An optical image of the radio galaxy PKS B1740-517, indicated by the green lines. Image Credit: Gemini Consortium/AURA

A galaxy five billion light years away has been discovered using a hi-tech telescope array located in the remote outback of Western Australia.

Thanks to radio emission that the newly-discovered galaxy, dubbed PKS B1740-517, is spewing, the Australian Square Kilometre Array Pathfinder telescope (ASKAP) managed to pick up the structure’s signal. It’s due ASKAP’s extremely unique radio quietness that a research team led by James Allison at the Commonwealth Scientific and Industrial Research Organisation (CSIRO) were able to break open a window to an unexplored time in the universe’s past.

The radio signal emitted by the newfound galaxy, which took five billion years to reach us, was also discovered to contain an ‘imprint’ of hydrogen gas – something that’s quite difficult to detect by a telescope located at a site that’s buzzing with background radio noise.

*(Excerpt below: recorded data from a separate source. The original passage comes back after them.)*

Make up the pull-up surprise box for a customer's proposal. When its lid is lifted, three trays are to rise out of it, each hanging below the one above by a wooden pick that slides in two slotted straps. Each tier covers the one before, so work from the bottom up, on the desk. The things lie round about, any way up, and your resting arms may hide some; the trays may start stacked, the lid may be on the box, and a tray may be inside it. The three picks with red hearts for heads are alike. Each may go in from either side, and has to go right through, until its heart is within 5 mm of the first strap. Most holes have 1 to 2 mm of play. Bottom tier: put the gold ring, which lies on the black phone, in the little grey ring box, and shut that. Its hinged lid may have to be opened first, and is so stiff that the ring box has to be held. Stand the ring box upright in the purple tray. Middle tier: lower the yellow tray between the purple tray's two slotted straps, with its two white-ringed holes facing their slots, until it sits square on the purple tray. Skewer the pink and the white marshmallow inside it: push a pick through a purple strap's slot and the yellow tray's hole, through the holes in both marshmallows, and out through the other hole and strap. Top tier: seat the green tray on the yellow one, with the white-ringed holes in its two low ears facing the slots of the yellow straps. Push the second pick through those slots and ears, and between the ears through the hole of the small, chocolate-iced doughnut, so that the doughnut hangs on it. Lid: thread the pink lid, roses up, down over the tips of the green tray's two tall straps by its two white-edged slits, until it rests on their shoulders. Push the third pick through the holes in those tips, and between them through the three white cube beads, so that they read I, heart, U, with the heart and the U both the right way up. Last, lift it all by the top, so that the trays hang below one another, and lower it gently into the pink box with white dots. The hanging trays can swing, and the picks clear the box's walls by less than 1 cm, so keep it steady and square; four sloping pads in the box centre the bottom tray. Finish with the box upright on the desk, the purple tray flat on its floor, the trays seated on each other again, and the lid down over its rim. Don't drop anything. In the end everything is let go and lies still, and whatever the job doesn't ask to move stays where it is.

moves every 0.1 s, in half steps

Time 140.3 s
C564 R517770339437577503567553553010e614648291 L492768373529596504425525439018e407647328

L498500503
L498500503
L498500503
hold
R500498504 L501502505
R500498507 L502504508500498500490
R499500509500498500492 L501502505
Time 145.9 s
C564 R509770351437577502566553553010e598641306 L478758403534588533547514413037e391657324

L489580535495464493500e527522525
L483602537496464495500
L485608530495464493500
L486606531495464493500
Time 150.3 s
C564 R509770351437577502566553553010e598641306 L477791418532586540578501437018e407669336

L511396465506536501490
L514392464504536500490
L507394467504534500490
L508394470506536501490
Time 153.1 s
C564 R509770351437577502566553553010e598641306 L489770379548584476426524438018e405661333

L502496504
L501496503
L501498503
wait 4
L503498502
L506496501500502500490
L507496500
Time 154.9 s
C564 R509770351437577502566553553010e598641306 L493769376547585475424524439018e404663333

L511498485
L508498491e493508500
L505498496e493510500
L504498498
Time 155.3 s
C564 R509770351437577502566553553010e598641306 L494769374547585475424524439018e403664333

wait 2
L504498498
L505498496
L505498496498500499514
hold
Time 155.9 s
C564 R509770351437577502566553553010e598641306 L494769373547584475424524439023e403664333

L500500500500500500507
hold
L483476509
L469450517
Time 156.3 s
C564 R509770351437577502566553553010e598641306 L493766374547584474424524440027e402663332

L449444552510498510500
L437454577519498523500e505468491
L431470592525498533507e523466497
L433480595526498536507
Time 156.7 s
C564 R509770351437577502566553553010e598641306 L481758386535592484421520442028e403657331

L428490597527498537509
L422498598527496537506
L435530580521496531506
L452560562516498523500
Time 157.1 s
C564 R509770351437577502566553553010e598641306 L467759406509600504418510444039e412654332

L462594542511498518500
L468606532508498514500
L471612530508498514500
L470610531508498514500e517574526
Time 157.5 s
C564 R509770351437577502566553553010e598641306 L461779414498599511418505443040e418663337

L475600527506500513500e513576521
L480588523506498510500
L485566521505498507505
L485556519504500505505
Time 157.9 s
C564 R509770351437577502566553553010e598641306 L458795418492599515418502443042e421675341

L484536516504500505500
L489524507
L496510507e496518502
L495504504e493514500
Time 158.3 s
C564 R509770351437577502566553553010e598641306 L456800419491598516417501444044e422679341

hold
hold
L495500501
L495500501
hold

Astronomers are able to find the signature of hydrogen gas by hunting for dips in the radio signals that sensitive telescopes can pick up. “At many observatories, this dip would have been hidden by background radio noise, but our site is so radio quiet it stood out clearly,” says Allison.

The Australian Square Kilometre Array Pathfinder (ASKAP) in Western Australia

The Australian Square Kilometre Array Pathfinder (ASKAP) in Western Australia

The cold hydrogen gas that Allison and his team detected is the raw material required for forming stars and is found to be plentiful in a good proportion of galaxies. The newly found signal may be small, but according to Allison, has some fairly big implications: “This catch shows we’re going to bag a big haul of galaxies,” he says.

The ability to be able to detect such a small wisp of cosmic radio waves, emitted before our Solar System was even born, illustrates that ASKAP – a new facility – is currently the only array to be able to locate galaxies that other telescopes can’t. “We’ll be able to detect hydrogen gas deeper in space and, thanks to ASKAP’s wide field of view, also over a much larger volume than we could before,” explains Elaine Sadler of the University of Sydney and the ARC Centre of Excellence for All-sky Astrophysics (CAASTRO). “We’ll be hunting for galaxies that are five to eight billion years old, a timespan that represents a fifth of the universe’s history.”

Some ten billion years ago, galaxies were making stars around ten times faster than today. Sadler hopes that by looking at galaxies that are five to eight billion years old, we can begin to understand why the rate dropped. “We want to learn how much hydrogen galaxies had in this period for forming stars,” she adds. “Until now we’ve had few tools for doing that.”